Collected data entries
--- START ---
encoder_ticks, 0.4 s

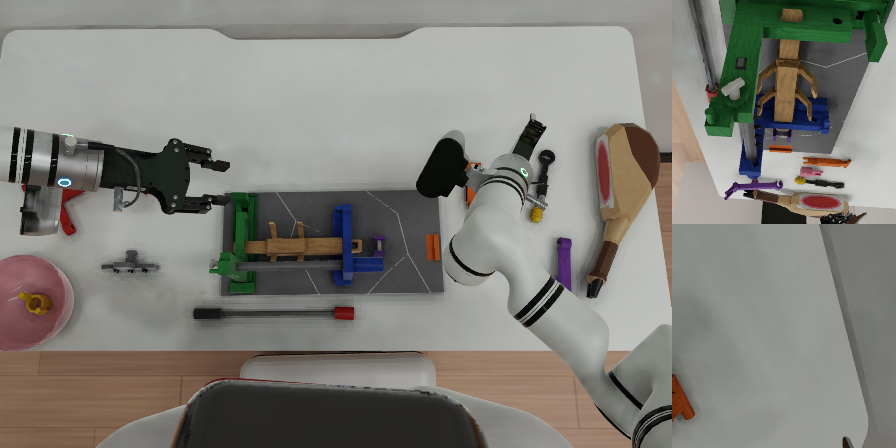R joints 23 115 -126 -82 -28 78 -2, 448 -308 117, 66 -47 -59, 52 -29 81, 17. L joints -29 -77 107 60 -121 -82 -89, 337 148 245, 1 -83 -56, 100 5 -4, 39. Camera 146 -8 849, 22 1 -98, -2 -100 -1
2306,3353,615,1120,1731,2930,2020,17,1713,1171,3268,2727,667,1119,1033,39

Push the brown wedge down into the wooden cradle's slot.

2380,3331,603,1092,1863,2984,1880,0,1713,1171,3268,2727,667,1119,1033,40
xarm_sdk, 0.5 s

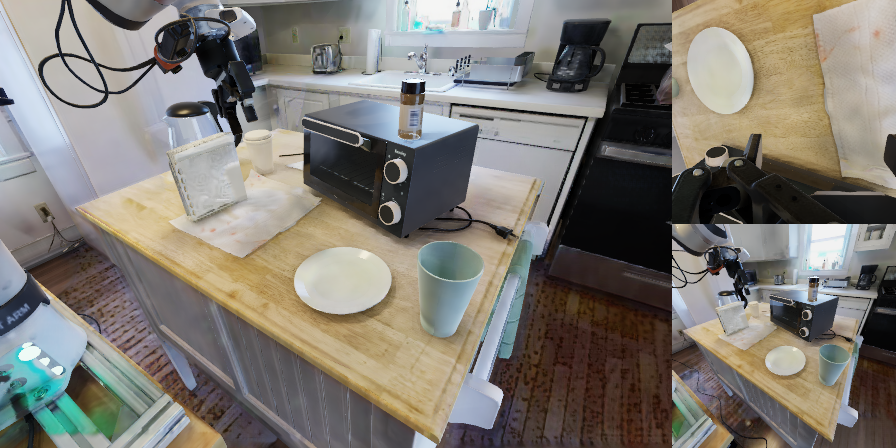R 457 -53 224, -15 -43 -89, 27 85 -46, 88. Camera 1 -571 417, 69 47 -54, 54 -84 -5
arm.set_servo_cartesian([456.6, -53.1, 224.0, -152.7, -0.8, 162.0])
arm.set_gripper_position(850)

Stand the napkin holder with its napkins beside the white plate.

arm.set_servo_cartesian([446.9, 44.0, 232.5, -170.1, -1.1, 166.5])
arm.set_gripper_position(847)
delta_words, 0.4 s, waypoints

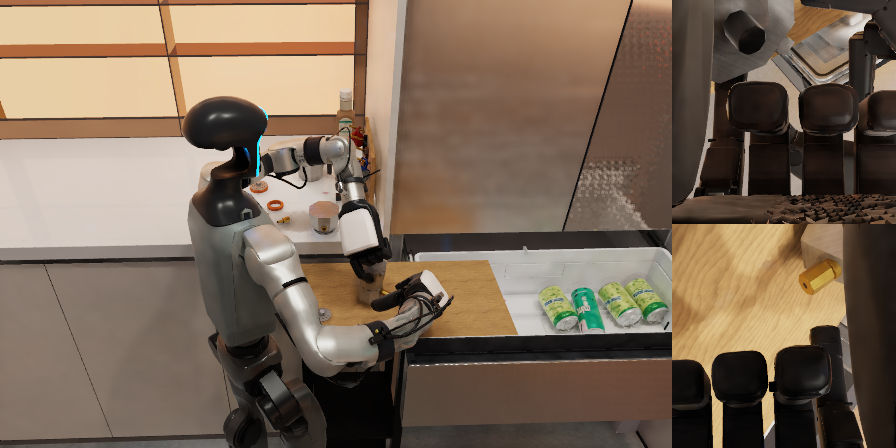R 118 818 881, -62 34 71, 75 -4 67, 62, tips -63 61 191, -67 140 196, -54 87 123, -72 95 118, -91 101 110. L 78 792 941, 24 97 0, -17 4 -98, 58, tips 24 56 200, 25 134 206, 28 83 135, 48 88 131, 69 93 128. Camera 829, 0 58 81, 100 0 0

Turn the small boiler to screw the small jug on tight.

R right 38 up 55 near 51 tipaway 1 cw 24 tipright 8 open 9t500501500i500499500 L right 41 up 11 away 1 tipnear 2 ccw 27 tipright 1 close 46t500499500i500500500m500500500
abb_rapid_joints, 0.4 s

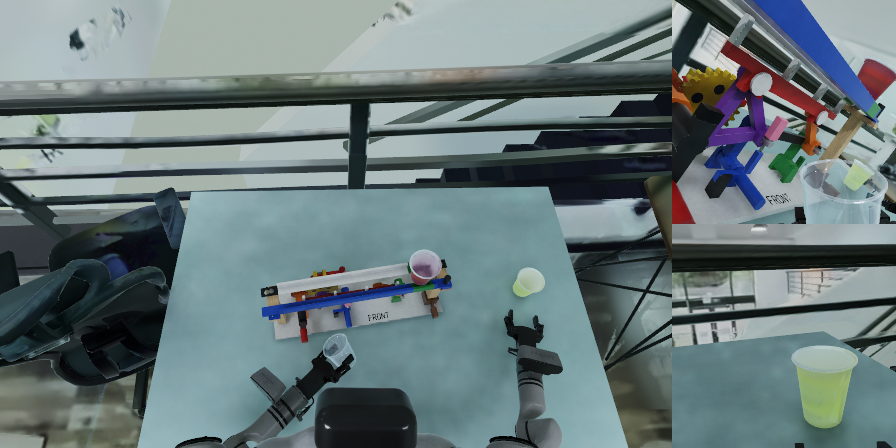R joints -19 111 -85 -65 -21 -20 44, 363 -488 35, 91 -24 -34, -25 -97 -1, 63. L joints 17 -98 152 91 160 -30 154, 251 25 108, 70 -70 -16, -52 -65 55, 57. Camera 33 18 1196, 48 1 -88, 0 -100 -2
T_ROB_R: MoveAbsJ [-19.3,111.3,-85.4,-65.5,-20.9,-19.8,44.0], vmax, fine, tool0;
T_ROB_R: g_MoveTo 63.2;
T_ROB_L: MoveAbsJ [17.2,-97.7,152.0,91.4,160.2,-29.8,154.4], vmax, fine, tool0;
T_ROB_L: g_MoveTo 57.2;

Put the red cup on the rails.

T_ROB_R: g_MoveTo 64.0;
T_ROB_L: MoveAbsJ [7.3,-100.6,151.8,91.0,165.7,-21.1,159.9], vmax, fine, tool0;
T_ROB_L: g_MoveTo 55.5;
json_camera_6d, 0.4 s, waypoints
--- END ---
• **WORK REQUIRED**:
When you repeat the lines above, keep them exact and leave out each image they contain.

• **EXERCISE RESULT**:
encoder_ticks, 0.4 s

R joints 23 115 -126 -82 -28 78 -2, 448 -308 117, 66 -47 -59, 52 -29 81, 17. L joints -29 -77 107 60 -121 -82 -89, 337 148 245, 1 -83 -56, 100 5 -4, 39. Camera 146 -8 849, 22 1 -98, -2 -100 -1
2306,3353,615,1120,1731,2930,2020,17,1713,1171,3268,2727,667,1119,1033,39

Push the brown wedge down into the wooden cradle's slot.

2380,3331,603,1092,1863,2984,1880,0,1713,1171,3268,2727,667,1119,1033,40
xarm_sdk, 0.5 s

R 457 -53 224, -15 -43 -89, 27 85 -46, 88. Camera 1 -571 417, 69 47 -54, 54 -84 -5
arm.set_servo_cartesian([456.6, -53.1, 224.0, -152.7, -0.8, 162.0])
arm.set_gripper_position(850)

Stand the napkin holder with its napkins beside the white plate.

arm.set_servo_cartesian([446.9, 44.0, 232.5, -170.1, -1.1, 166.5])
arm.set_gripper_position(847)
delta_words, 0.4 s, waypoints

R 118 818 881, -62 34 71, 75 -4 67, 62, tips -63 61 191, -67 140 196, -54 87 123, -72 95 118, -91 101 110. L 78 792 941, 24 97 0, -17 4 -98, 58, tips 24 56 200, 25 134 206, 28 83 135, 48 88 131, 69 93 128. Camera 829, 0 58 81, 100 0 0

Turn the small boiler to screw the small jug on tight.

R right 38 up 55 near 51 tipaway 1 cw 24 tipright 8 open 9t500501500i500499500 L right 41 up 11 away 1 tipnear 2 ccw 27 tipright 1 close 46t500499500i500500500m500500500
abb_rapid_joints, 0.4 s

R joints -19 111 -85 -65 -21 -20 44, 363 -488 35, 91 -24 -34, -25 -97 -1, 63. L joints 17 -98 152 91 160 -30 154, 251 25 108, 70 -70 -16, -52 -65 55, 57. Camera 33 18 1196, 48 1 -88, 0 -100 -2
T_ROB_R: MoveAbsJ [-19.3,111.3,-85.4,-65.5,-20.9,-19.8,44.0], vmax, fine, tool0;
T_ROB_R: g_MoveTo 63.2;
T_ROB_L: MoveAbsJ [17.2,-97.7,152.0,91.4,160.2,-29.8,154.4], vmax, fine, tool0;
T_ROB_L: g_MoveTo 57.2;

Put the red cup on the rails.

T_ROB_R: g_MoveTo 64.0;
T_ROB_L: MoveAbsJ [7.3,-100.6,151.8,91.0,165.7,-21.1,159.9], vmax, fine, tool0;
T_ROB_L: g_MoveTo 55.5;
json_camera_6d, 0.4 s, waypoints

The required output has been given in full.